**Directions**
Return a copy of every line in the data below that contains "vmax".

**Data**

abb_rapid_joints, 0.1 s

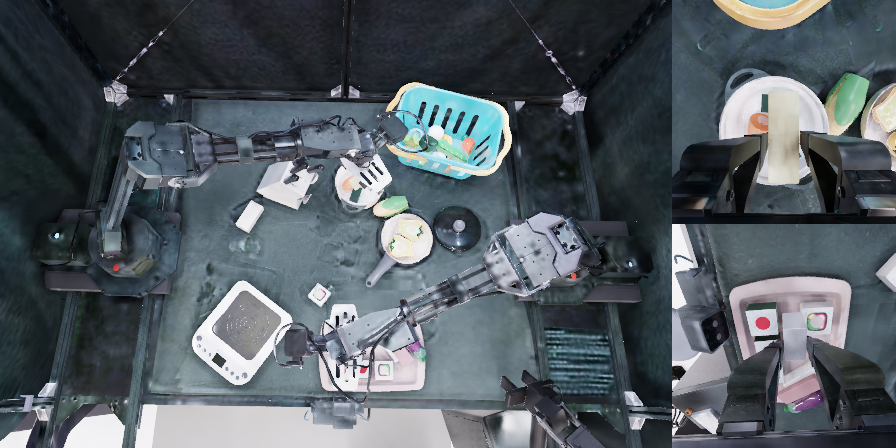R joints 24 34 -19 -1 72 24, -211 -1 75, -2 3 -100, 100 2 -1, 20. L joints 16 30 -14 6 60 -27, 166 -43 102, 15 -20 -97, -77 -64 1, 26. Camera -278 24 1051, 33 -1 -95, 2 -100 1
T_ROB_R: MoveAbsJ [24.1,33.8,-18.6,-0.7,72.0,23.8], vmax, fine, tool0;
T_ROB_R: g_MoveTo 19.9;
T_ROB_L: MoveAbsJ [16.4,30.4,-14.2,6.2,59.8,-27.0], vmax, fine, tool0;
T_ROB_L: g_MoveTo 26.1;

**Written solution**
T_ROB_R: MoveAbsJ [24.1,33.8,-18.6,-0.7,72.0,23.8], vmax, fine, tool0;
T_ROB_L: MoveAbsJ [16.4,30.4,-14.2,6.2,59.8,-27.0], vmax, fine, tool0;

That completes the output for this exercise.